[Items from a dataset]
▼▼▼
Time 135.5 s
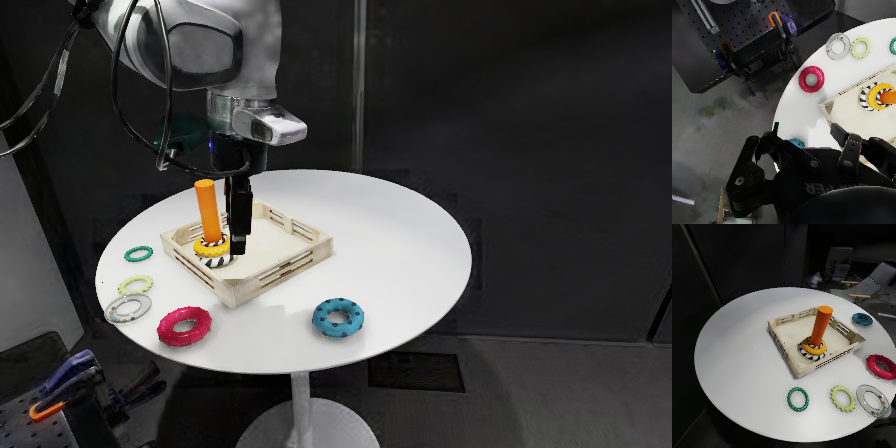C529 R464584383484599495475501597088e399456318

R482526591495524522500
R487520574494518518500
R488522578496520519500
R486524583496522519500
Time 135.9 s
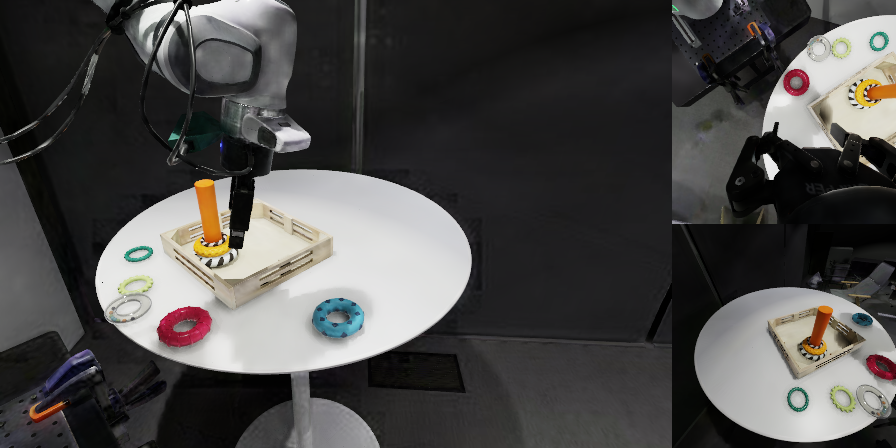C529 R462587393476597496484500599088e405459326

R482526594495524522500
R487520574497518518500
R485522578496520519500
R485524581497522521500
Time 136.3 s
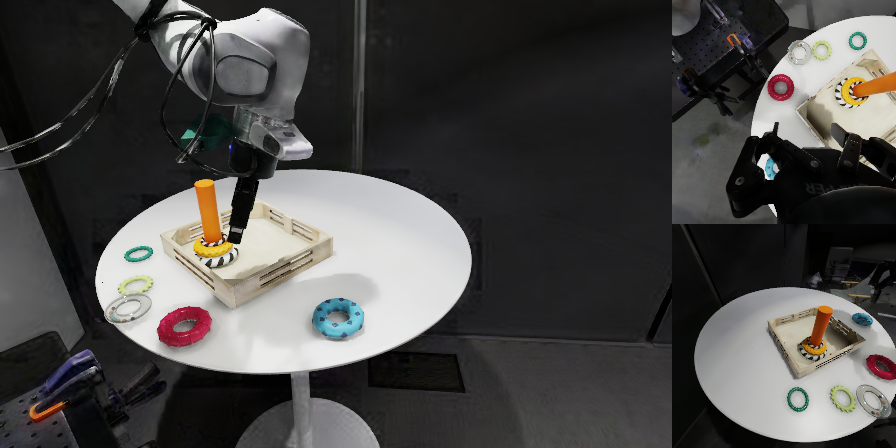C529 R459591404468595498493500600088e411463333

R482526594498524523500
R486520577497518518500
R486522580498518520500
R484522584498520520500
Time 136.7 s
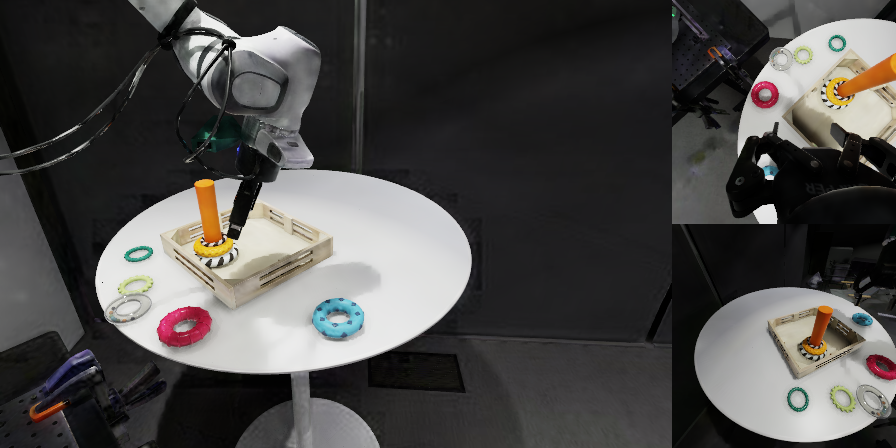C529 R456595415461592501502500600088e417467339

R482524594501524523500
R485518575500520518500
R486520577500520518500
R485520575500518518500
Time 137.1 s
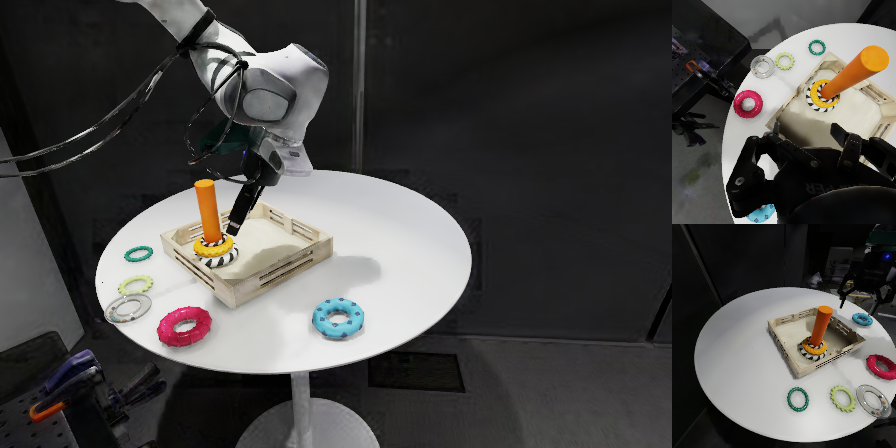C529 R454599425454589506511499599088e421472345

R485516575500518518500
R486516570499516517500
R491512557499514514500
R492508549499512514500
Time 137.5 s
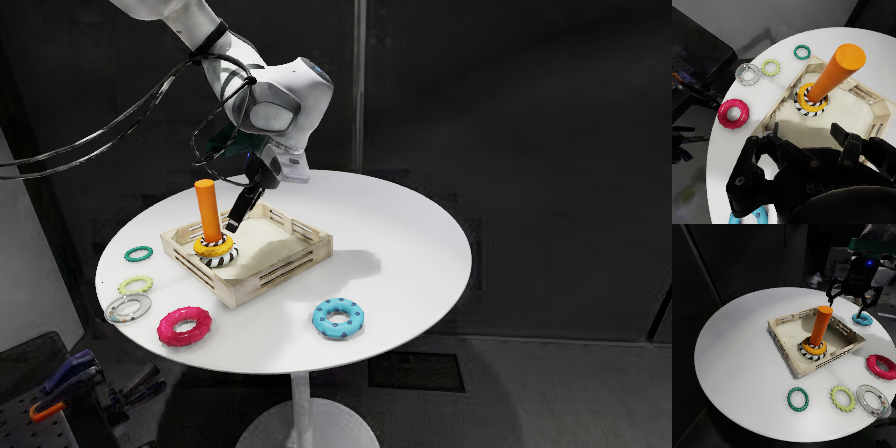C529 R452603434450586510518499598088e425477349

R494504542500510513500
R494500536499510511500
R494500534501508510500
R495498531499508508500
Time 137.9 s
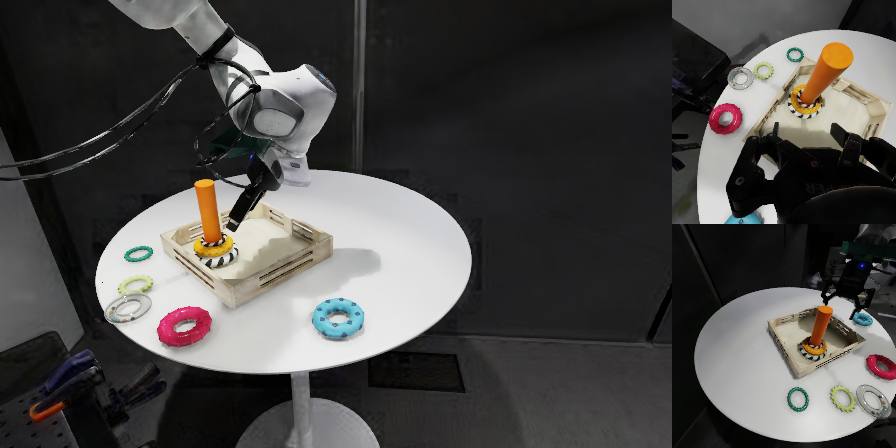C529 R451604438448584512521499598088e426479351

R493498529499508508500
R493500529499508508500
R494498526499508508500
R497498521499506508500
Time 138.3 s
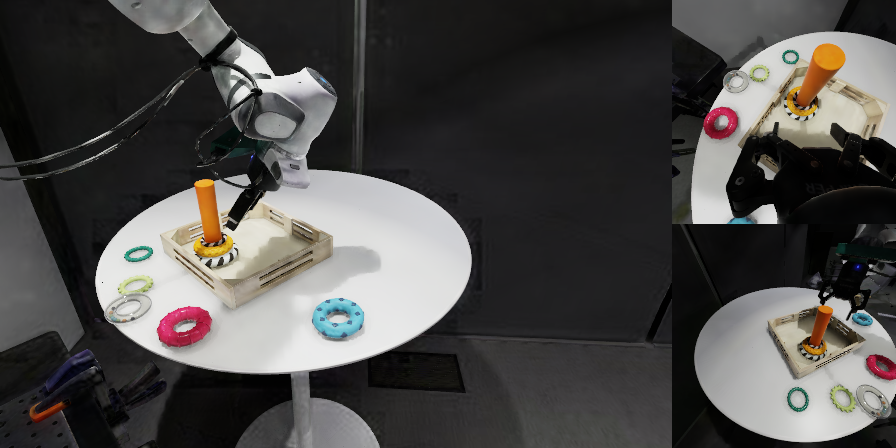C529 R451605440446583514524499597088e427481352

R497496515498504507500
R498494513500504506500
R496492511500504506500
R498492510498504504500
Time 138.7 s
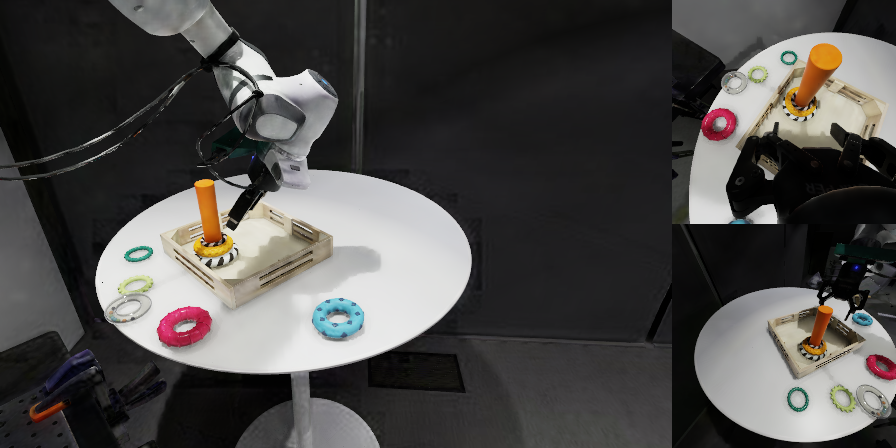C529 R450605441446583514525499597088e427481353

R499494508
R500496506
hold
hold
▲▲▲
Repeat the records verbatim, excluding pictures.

Time 135.5 s
C529 R464584383484599495475501597088e399456318

R482526591495524522500
R487520574494518518500
R488522578496520519500
R486524583496522519500
Time 135.9 s
C529 R462587393476597496484500599088e405459326

R482526594495524522500
R487520574497518518500
R485522578496520519500
R485524581497522521500
Time 136.3 s
C529 R459591404468595498493500600088e411463333

R482526594498524523500
R486520577497518518500
R486522580498518520500
R484522584498520520500
Time 136.7 s
C529 R456595415461592501502500600088e417467339

R482524594501524523500
R485518575500520518500
R486520577500520518500
R485520575500518518500
Time 137.1 s
C529 R454599425454589506511499599088e421472345

R485516575500518518500
R486516570499516517500
R491512557499514514500
R492508549499512514500
Time 137.5 s
C529 R452603434450586510518499598088e425477349

R494504542500510513500
R494500536499510511500
R494500534501508510500
R495498531499508508500
Time 137.9 s
C529 R451604438448584512521499598088e426479351

R493498529499508508500
R493500529499508508500
R494498526499508508500
R497498521499506508500
Time 138.3 s
C529 R451605440446583514524499597088e427481352

R497496515498504507500
R498494513500504506500
R496492511500504506500
R498492510498504504500
Time 138.7 s
C529 R450605441446583514525499597088e427481353

R499494508
R500496506
hold
hold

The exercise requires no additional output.